A Snapshot of European Co-operative Banking
April 18, 2016
In ‘A Snapshot of European Co-operative Banking’, Hans Groeneveld (professor financial cooperations at TIAS School for Business and Society) reviews developments in the overall performance of fifteen co-operative banking groups in ten European countries, on the basis of a range of selected indicators and with a focus on the situation in 2014.2 Their average performance is compared to that of the entire banking sector in the same countries.
Dual bottom line organisations
The focus is on the situation in 2014, because the numbers of some cooperative bank groups and aggregated data from national banking systems only come with a hefty slowdown. Moreover, profits are not their ultimate goal, but a means to accumulate capital, to absorb shocks, to invest and innovate, among other things. Profits are also needed for the realization of societal and/or social goals for their members. In distinguished words, co-operative banks are ‘dual bottom line’ organisations. Additionally, the "performance concept’ knows many other dimensions besides the financial aspect.
The report finds that the longer term trend of an expanding member base continued in 2014; co-operative banking groups welcomed 1.3 million new members. The member-to-population ratio surpassed the value of 18 for the first time since 1997.

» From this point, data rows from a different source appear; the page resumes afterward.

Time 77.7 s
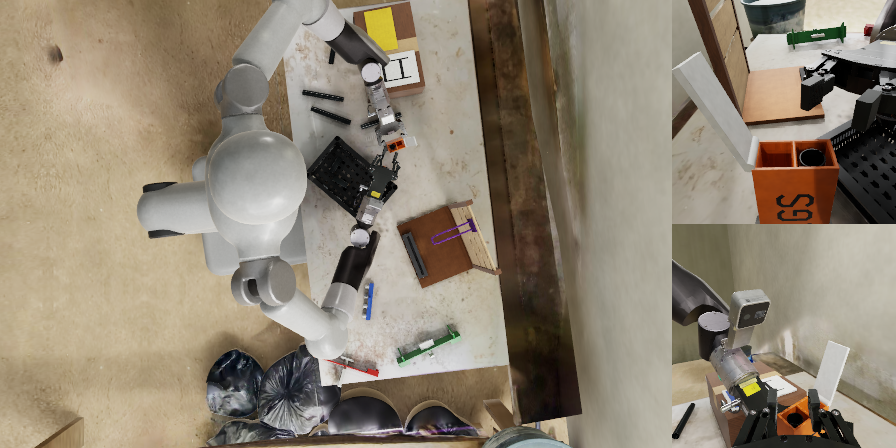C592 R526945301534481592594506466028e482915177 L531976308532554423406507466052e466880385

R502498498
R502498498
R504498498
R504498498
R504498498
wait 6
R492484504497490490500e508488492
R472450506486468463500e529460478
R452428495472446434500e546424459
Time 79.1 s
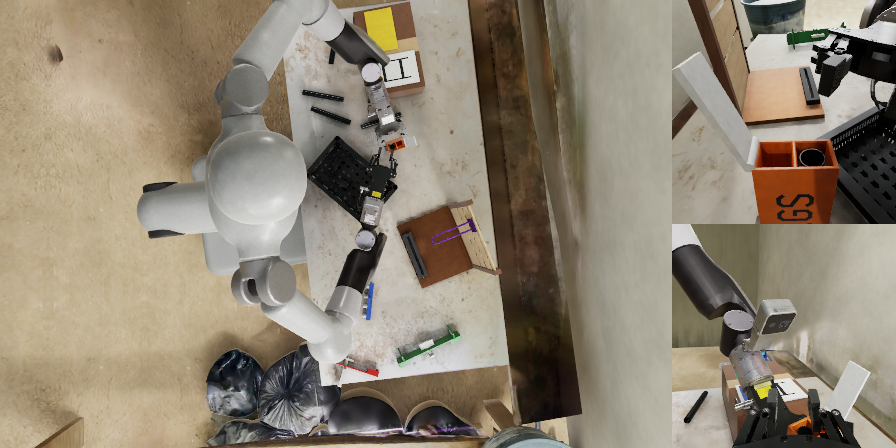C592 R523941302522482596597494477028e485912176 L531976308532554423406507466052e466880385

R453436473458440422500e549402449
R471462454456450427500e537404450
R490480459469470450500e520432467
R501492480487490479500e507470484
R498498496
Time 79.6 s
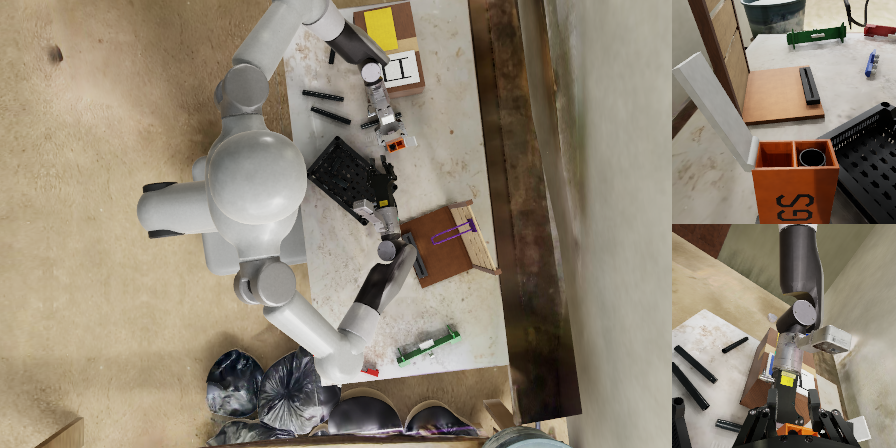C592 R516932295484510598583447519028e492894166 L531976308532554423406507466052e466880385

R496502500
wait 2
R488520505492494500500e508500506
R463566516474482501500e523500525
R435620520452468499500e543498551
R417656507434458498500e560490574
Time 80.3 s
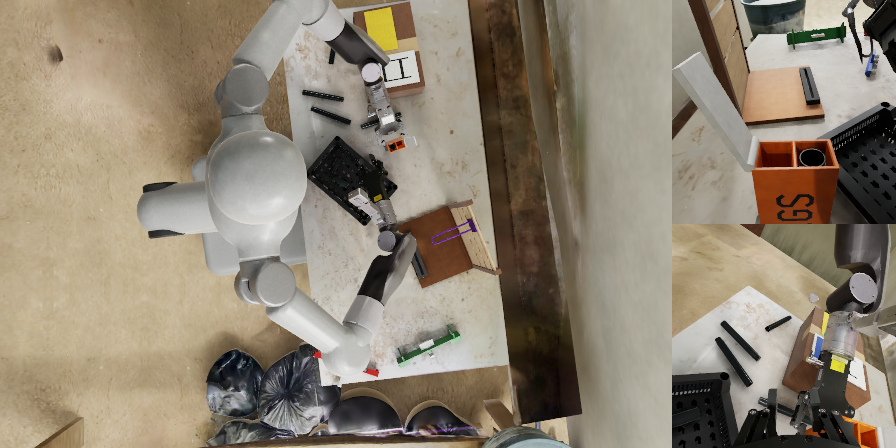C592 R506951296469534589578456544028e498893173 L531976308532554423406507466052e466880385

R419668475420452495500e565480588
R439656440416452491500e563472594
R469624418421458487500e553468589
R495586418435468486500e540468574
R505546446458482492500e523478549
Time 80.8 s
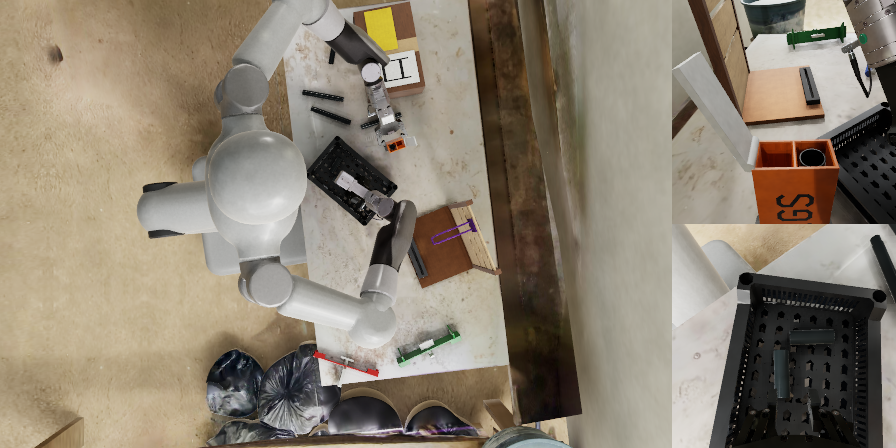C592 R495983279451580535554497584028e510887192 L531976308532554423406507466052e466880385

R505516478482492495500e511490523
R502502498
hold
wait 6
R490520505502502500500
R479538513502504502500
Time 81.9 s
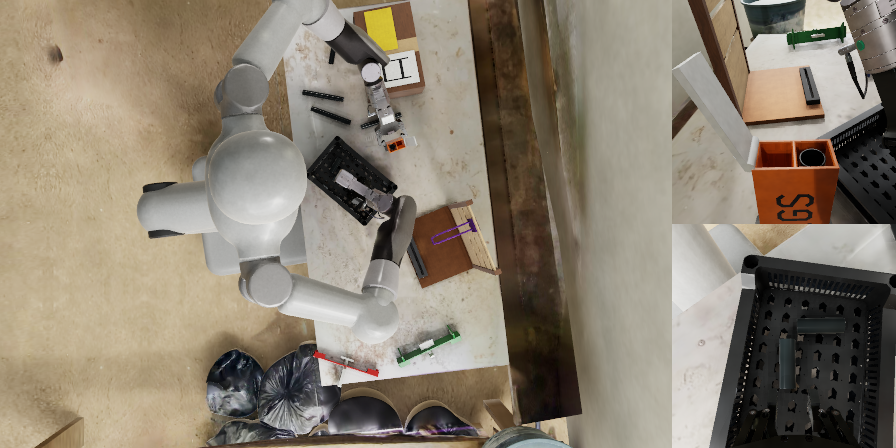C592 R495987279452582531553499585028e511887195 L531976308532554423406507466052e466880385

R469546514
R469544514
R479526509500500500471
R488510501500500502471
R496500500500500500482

Since 2011, fluctuations in their total assets and loans have been moderate compared to those at all other banks. The composition of their balance sheet is structurally different from that of all other banks. Co-operative banks are primarily focused on retail banking, i.e. loans to and deposits from SMEs and households. They rely more on depositors as a source of financing, which is visible in the higher number of branches and employees in order to maintain or gain adequate access to current and new depositors. We conclude that the ROE of co-operative banks exhibits a more stable pattern over a longer time period. In 2014, the average ROE of co-operative banks amounted to 4, whereas the ROE of all other banks equalled 1.6. A partial explanation for the higher ROE of co-operative banks is their lower average cost-income ratio, which decreased by more than 4 percentage points to just below 60 in 2014. The average cost-income ratio of other banks fell by 2 percentage points to 63 in 2014. In other words, co-operative banks were, on average, organisationally more efficient. Finally, the average tier 1 ratios of both banking groups equalled 12.6 in 2013. In 2014, the average tier 1 ratio of co-operative banks and all other banks stood at 13.1 and 12.7, respectively.
Diversity in banking
An important take away from this analysis is that different banking models are apparently causing different reactions to economic upswings and recessions. This finding underscores the need for diversity in banking for the sake of competition and stability.